Note the setting that led to hypoglycemia like prematurity, low birth weight, infant of diabetic mother, sepsis, asphyxia, etc. as these determine the expected course of hypoglycemia.
TREATMENT AND COURSE
- Asymptomatic babies with blood sugar values below “normal”, detected by screening, are offered breast milk (preferred)/formula milk and blood sugars measured every 15–30 minutes till blood sugar reach safe values
- Symptomatic babies/babies with blood sugar <25 mg/dL are given a 2 mL/kg bolus of 10% dextrose, followed by 10% dextrose infusion at 80 mL/kg/day (6 mg/kg/minute). Blood sugars measured every 15–30 minutes till blood sugar reach safe values, the infusion is increased by 2 mg/kg/minute, if the sugar values are below “normal”. If dextrose infusion of 12.5% or more is required, a central line must be inserted11
- The dextrose infusion is tapered every 6–12 hours, if the values are over 60 mg/dL
- If dextrose infusion of 10 mg/kg/minute is required—hydrocortisone (or dexamethasone)

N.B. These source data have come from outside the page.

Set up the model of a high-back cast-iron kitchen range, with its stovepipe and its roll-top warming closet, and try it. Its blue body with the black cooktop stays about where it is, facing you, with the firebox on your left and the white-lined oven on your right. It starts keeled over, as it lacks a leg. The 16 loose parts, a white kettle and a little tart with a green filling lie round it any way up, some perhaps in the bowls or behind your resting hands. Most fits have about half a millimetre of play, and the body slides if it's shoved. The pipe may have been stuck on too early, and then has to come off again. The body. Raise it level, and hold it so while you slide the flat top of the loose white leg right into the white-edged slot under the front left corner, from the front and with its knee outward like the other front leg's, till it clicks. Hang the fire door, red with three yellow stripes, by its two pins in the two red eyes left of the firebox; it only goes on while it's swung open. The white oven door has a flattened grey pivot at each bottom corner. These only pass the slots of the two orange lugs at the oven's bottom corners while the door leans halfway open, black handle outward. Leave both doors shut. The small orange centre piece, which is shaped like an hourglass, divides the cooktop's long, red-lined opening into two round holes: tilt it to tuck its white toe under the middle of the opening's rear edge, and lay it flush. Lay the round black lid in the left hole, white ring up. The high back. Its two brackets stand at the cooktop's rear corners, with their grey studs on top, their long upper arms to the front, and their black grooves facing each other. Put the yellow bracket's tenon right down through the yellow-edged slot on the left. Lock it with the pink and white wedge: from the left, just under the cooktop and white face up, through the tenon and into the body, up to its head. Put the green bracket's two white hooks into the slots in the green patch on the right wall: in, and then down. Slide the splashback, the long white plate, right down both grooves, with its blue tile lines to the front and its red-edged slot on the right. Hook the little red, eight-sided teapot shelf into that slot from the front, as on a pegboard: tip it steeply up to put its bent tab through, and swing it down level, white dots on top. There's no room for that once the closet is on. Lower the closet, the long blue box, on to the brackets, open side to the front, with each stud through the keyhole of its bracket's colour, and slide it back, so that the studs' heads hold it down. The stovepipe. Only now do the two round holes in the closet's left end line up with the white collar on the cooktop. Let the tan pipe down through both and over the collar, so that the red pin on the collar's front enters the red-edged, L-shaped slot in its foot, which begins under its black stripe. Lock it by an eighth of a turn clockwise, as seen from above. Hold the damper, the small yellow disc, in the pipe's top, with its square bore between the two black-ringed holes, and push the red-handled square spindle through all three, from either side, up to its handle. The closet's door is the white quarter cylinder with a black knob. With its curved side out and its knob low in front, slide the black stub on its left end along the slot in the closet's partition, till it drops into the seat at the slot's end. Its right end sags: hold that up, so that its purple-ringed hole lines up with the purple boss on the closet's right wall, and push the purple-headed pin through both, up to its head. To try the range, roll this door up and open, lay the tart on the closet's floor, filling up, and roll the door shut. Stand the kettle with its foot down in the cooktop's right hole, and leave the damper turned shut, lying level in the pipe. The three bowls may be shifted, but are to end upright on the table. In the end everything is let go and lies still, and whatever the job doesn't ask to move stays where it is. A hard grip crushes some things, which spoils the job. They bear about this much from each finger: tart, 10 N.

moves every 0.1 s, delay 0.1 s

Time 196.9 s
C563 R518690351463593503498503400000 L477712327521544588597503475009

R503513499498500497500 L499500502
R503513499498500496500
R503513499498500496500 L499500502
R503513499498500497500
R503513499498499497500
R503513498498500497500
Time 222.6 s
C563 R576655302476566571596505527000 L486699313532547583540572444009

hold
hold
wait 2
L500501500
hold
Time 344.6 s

- Diazoxide is used, if high glucose infusion rate (GIR) is required and blood sugar remains unstable. If still not responding, octreotide is tried. Nifedipine can be tried in most difficult cases
- Glucagon can rapidly improve glucose levels in an emergency.
DIFFERENTIAL DIAGNOSIS
Hypoglycemia must be excluded in all babies with encephalopathy, in all sick babies.
DIAGNOSIS
- Point of care testing by glucose oxidase method
- Practical tips: The blood spot should be collected without contamination with antiseptic and should cover the sensing spot completely
- Confirmation of low sugar is done in the lab using spectrophotometry. The sample must be processed without delay.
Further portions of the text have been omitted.